Pitching a Business Plan

« November 2008 »

David glanced at Mark who was sitting next to the fire and opposite Ch'uya. His face displayed more anger than David had seen in a long time.

They had arrived at the house some time after the sun had set and Mark managed to convince Ch'uya that the business deal couldn't wait until the morning -- just as the poor guy was heading to bed.

Mark had, of course, introduced David to Ch'uya. He had to lay the groundwork for the business idea and David was a part of it. He had also explained his reason for the venture.

David felt strange when he was able to chime in occasionally and clarify more than Mark. There was also the problem induced by where he sat. The chair was comfortable and close enough to the fire to lull his tired body toward sleep. There was just something about the crackling flames after a long day that seemed to place the rest of the world at a distance.

The idea so far was that Ch'uya owned some land that was wooded. He cut down trees occasionally to use for firewood, but most of the trees remained untouched. Mark wanted to use them to make wagons for hauling.

His plan was a little complicated. They would make one and then show it as an example to all of the farmers and business men in the area. This, he hoped, would convince several of them to make a down payment on one for themselves. The goal would be to sell a wagon for three gold pieces, which was a fair price. They would take half the price for dog-sized models. If the people would pay half in advance, then Mark and David would have to pre-sell 25-30 of the larger wagons in order to buy SaƱi. It would be a very busy two weeks, and then they would have to actually build the merchandise for the buyers.

Even if everything went well, David knew it would be weeks or months before Mark was free. It might have been wise for them to sleep and let their minds process the idea overnight first, but they skipped that step because time was short. This was the best, and only, plan they had.

Even before Mark had finished outlining his plan, Ch'uya poked a few holes in the idea. David did not know him very well, but it looked like he was savoring the task. He pointed out that the wood needed to be aged in order to make a good wagon that would not warp. He also asked how they intended to obtain the tools and iron needed for the job.

In reply, Mark had said that he had hoped only to borrow the tools necessary as well as the trees for this from Ch'uya. He would even replant trees for the ones they cut down.

The man slowly sat back in his chair with a thoughtful look on his face. Mark had leaned forward, eager to hear his plan cleared.

The rules that Ch'uya finally laid out were non-negotiable, and it was these that had made Mark angry. He would lend them the trees, tools, iron, and even some seasoned wood for the job. In exchange they had to pre-sell 35 wagons within the two weeks. If they succeeded, Mark would go free as well. If they failed then Mark would have to pay back double for his freedom.

Mark thought he had considered everything and had planned to sell more wagons after the first two weeks in order to pay for the parts needed to build the other wagons. By performing much of the work himself -- with David's help -- he had expected to eliminate most of the initial production costs. The iron fittings for the first wagon were the hardest part, but he figured that he had a couple days to come up with a plan for them. The option presented by Ch'uya increased the stakes even beyond what he had laid on himself.

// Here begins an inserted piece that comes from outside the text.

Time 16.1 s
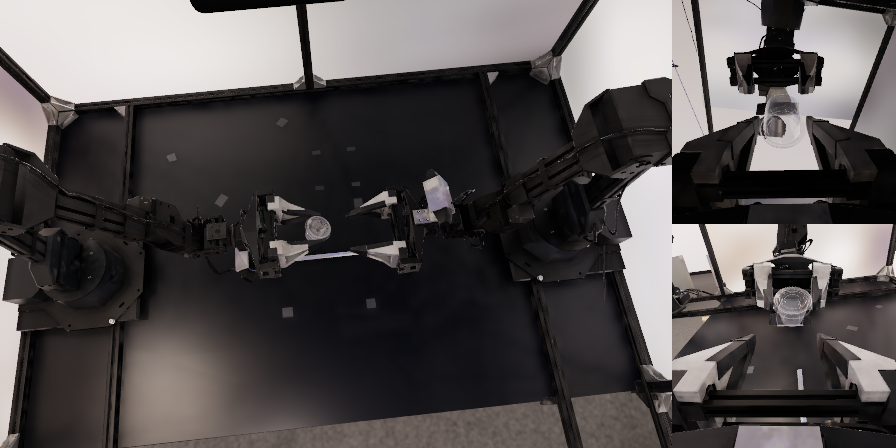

For them to sell 35 wagons would require them to work almost without sleep.

When Mark saw that arguing was not going to change the terms, he finally assented to the plan. When he stood, his dejected stance caused David to smile slightly. "You look about like I feel. Tired."

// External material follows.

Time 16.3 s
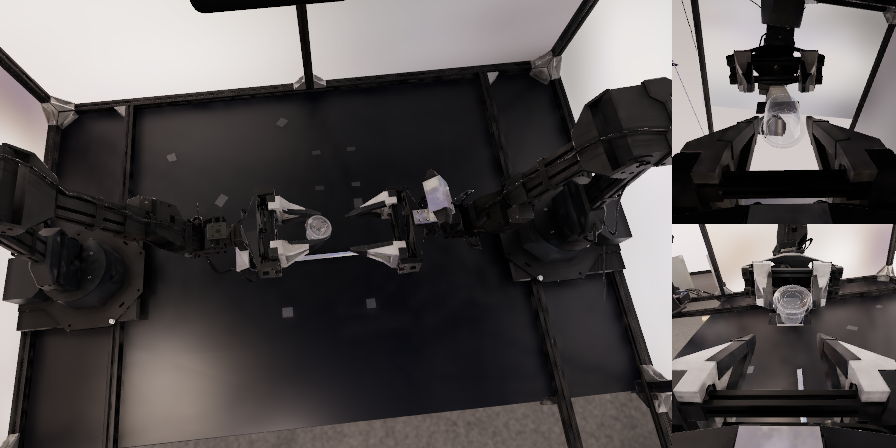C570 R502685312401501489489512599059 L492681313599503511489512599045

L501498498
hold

"Yeah, let's get some sleep. We're going to need it."

Just before they left the room, Ch'uya called for Mark's attention one last time. "Don't worry about your regular duties tomorrow. I'll have somebody else take care of them."

Mark thanked him and the two friends left. There was a separate building where most of the hired hands slept, and for that night it included David also.

After the initial introductions Mark found a place for David to sleep and then he ate a quick dinner of whatever was left over from earlier. David went straight to bed. They would discuss the rest in the morning. For now, sleep would be sweet.